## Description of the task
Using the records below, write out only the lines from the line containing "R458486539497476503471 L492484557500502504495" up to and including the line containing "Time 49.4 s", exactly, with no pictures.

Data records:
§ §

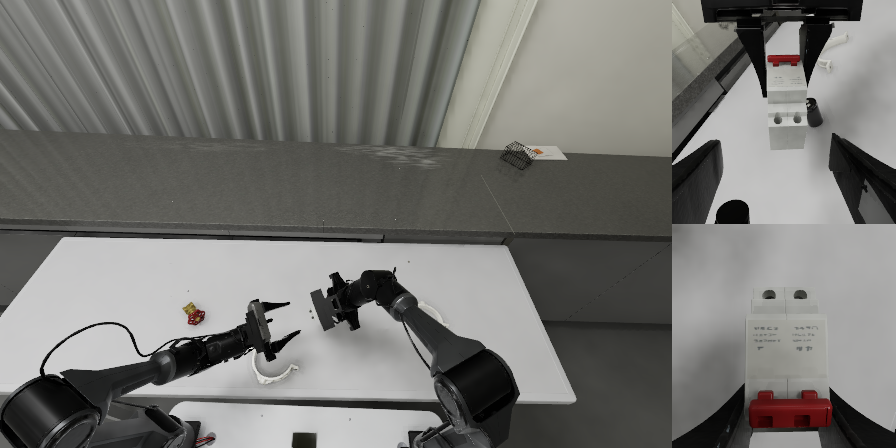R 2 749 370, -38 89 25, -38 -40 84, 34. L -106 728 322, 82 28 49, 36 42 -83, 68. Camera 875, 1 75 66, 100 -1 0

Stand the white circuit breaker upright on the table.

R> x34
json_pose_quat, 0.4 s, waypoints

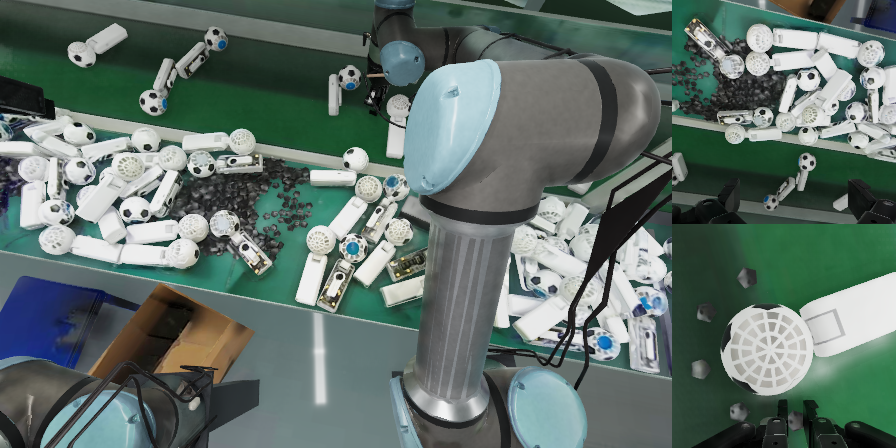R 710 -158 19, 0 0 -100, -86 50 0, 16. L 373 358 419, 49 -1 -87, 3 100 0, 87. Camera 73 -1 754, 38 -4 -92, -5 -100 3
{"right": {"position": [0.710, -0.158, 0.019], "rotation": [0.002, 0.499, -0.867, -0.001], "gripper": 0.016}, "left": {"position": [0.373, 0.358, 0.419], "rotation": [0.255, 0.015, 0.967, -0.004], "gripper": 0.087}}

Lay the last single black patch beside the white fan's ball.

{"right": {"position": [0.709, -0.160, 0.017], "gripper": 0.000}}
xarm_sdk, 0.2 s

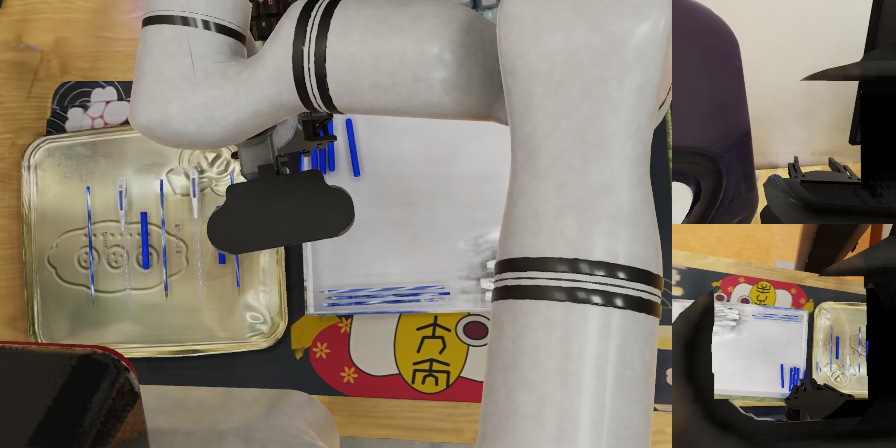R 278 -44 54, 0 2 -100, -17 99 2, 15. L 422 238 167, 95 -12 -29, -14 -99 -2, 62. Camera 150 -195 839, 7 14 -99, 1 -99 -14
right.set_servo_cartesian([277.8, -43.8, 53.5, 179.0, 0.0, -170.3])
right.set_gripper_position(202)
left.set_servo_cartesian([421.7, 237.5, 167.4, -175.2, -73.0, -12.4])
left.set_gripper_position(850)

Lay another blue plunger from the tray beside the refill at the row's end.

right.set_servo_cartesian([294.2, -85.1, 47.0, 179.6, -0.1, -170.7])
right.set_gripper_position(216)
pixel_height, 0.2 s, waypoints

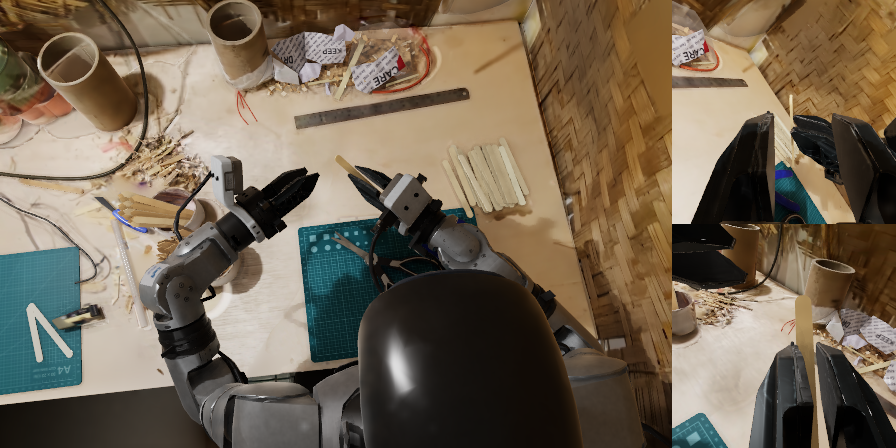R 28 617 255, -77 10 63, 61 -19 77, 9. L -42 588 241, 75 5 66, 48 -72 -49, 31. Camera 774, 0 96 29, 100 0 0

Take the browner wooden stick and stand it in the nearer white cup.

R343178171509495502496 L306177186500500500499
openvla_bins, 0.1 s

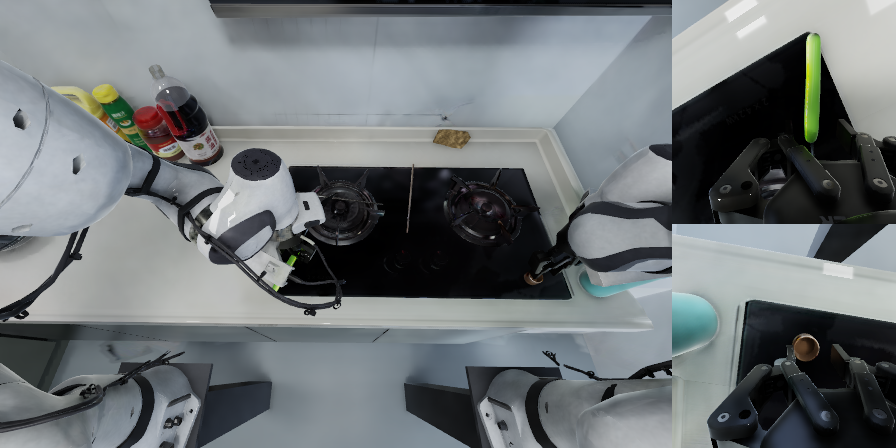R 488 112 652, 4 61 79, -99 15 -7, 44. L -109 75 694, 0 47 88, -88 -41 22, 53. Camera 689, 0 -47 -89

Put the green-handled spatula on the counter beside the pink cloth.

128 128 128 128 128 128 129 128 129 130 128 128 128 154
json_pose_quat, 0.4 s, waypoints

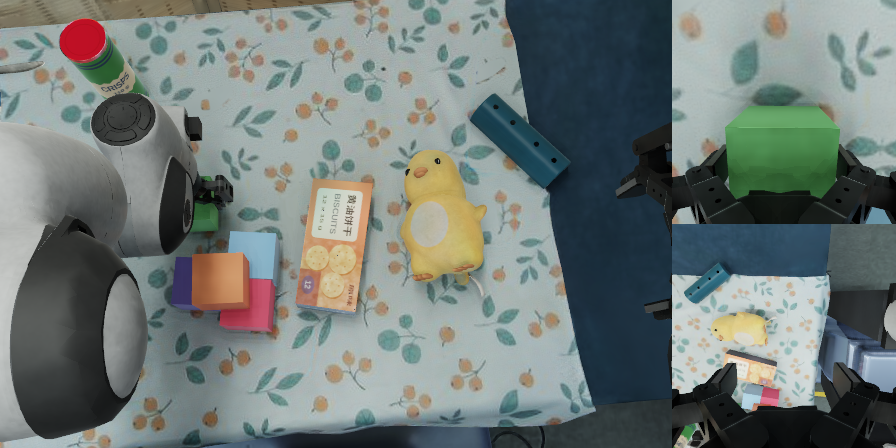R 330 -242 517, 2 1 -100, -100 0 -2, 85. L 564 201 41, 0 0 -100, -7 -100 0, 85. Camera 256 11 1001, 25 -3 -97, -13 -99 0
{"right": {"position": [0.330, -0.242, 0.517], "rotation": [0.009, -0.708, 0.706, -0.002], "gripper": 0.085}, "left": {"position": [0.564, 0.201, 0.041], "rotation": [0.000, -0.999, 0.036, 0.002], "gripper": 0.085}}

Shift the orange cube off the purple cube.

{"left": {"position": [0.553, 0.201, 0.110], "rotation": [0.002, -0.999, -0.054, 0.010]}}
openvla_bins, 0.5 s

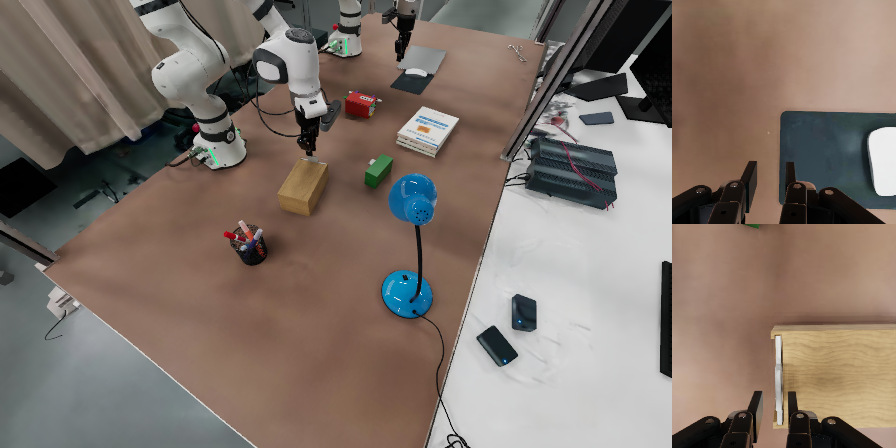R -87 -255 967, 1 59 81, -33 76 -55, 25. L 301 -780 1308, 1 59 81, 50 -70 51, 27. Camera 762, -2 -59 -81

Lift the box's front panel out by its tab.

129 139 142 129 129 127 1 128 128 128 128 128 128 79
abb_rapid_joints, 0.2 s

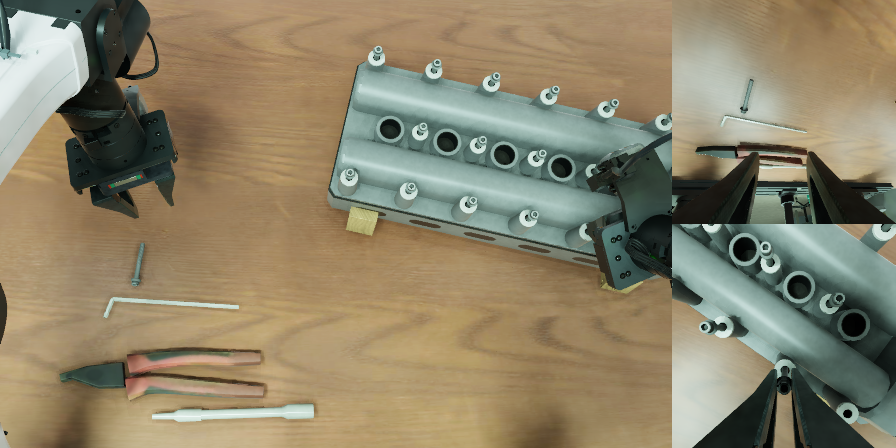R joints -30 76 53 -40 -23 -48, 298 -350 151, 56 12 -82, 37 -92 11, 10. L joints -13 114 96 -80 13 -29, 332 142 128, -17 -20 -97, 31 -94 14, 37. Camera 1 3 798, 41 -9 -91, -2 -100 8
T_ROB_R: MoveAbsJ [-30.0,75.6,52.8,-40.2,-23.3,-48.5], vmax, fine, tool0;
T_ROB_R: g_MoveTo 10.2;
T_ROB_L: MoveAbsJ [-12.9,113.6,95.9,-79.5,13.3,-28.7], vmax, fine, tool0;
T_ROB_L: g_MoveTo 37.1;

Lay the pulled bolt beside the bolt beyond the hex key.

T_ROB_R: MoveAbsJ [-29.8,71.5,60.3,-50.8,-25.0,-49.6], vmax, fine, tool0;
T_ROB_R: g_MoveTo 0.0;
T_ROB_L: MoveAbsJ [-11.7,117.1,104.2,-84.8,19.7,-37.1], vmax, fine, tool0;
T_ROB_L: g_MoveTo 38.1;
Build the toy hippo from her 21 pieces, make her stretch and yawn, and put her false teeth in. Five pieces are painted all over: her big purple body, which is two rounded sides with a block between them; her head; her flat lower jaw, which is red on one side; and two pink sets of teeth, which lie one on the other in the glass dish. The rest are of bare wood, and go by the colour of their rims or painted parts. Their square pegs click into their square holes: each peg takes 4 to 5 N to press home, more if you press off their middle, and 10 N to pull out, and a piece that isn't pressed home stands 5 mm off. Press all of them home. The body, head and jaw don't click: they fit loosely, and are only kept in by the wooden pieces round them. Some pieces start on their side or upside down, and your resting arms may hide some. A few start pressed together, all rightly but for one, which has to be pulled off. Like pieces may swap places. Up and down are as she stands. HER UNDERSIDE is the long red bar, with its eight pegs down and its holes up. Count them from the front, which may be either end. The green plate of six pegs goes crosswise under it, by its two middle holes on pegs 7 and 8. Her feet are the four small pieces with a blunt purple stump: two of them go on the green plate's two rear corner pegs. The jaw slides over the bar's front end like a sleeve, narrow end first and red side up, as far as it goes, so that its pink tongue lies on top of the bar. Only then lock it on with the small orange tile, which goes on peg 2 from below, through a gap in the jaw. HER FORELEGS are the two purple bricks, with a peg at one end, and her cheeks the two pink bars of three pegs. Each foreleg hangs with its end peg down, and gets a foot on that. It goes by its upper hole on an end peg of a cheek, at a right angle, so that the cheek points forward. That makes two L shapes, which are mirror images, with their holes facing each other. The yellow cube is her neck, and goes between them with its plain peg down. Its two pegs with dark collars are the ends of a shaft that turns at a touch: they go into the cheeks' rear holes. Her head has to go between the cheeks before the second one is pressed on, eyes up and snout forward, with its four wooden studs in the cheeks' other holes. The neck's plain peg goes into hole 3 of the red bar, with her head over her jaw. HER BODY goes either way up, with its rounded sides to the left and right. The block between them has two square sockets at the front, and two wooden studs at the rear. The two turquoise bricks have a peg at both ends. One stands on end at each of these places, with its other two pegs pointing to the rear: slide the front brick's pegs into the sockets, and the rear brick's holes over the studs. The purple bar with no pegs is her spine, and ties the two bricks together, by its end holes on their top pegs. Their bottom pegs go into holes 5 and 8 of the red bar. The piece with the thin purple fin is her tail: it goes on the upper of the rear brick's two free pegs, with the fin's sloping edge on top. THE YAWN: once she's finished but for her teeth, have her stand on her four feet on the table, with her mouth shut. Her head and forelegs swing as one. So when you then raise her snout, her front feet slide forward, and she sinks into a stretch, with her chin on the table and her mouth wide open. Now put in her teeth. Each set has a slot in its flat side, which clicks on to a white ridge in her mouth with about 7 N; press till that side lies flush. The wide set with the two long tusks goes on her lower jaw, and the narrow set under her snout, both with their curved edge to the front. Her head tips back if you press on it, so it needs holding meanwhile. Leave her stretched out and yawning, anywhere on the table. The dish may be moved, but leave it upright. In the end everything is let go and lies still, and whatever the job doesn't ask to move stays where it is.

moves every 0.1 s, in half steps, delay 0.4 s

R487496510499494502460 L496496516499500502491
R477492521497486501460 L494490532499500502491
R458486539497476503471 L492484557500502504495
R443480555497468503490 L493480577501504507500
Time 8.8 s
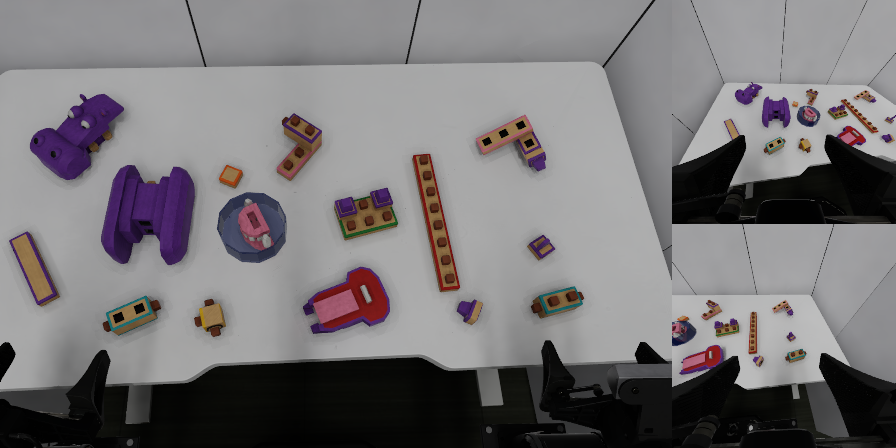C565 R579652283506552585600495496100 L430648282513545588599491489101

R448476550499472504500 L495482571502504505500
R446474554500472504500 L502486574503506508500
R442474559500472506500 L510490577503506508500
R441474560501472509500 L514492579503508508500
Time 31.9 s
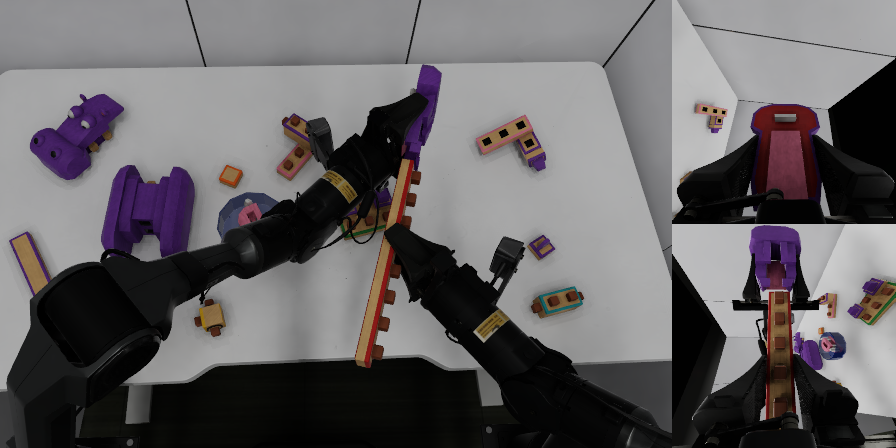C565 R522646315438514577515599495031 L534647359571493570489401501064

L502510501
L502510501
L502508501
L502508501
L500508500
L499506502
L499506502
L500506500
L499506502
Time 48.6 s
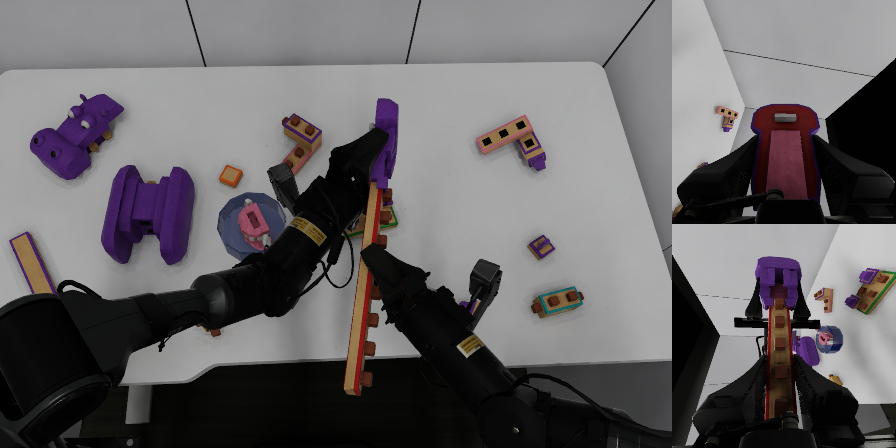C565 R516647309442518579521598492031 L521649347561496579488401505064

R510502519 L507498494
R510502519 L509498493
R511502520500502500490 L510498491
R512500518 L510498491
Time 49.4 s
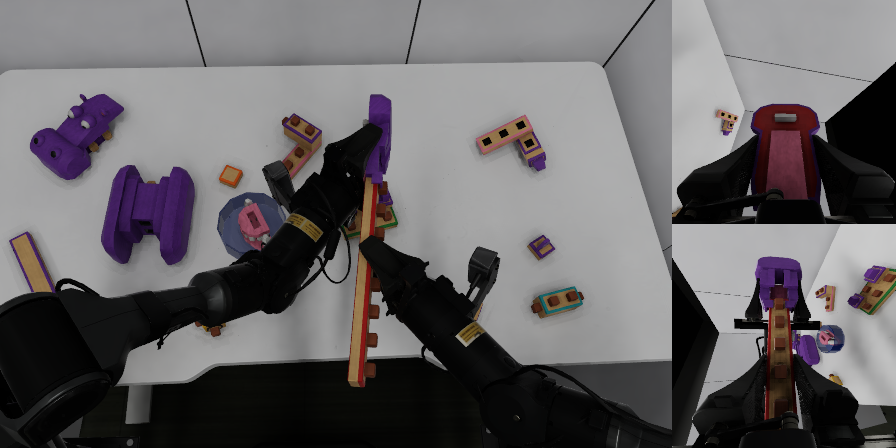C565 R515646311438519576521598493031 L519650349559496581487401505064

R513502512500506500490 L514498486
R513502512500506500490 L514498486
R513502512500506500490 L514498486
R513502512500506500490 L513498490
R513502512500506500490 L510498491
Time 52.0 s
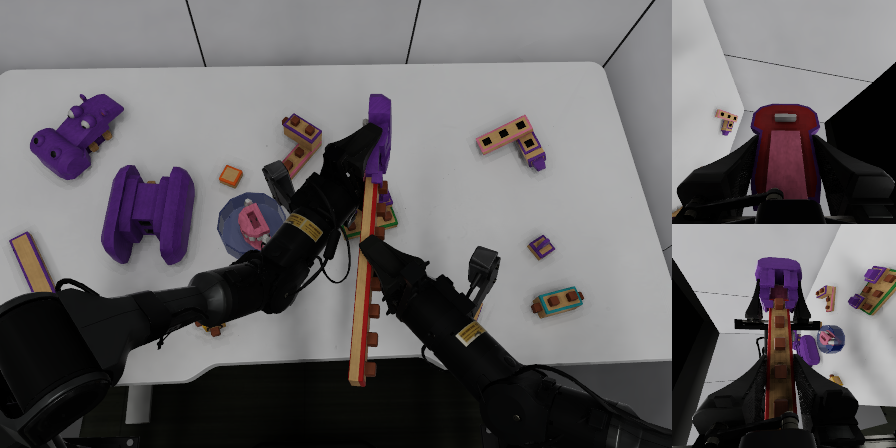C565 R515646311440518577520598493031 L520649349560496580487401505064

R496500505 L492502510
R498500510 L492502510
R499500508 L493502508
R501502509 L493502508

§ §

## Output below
R458486539497476503471 L492484557500502504495
R443480555497468503490 L493480577501504507500
Time 8.8 s
C565 R579652283506552585600495496100 L430648282513545588599491489101

R448476550499472504500 L495482571502504505500
R446474554500472504500 L502486574503506508500
R442474559500472506500 L510490577503506508500
R441474560501472509500 L514492579503508508500
Time 31.9 s
C565 R522646315438514577515599495031 L534647359571493570489401501064

L502510501
L502510501
L502508501
L502508501
L500508500
L499506502
L499506502
L500506500
L499506502
Time 48.6 s
C565 R516647309442518579521598492031 L521649347561496579488401505064

R510502519 L507498494
R510502519 L509498493
R511502520500502500490 L510498491
R512500518 L510498491
Time 49.4 s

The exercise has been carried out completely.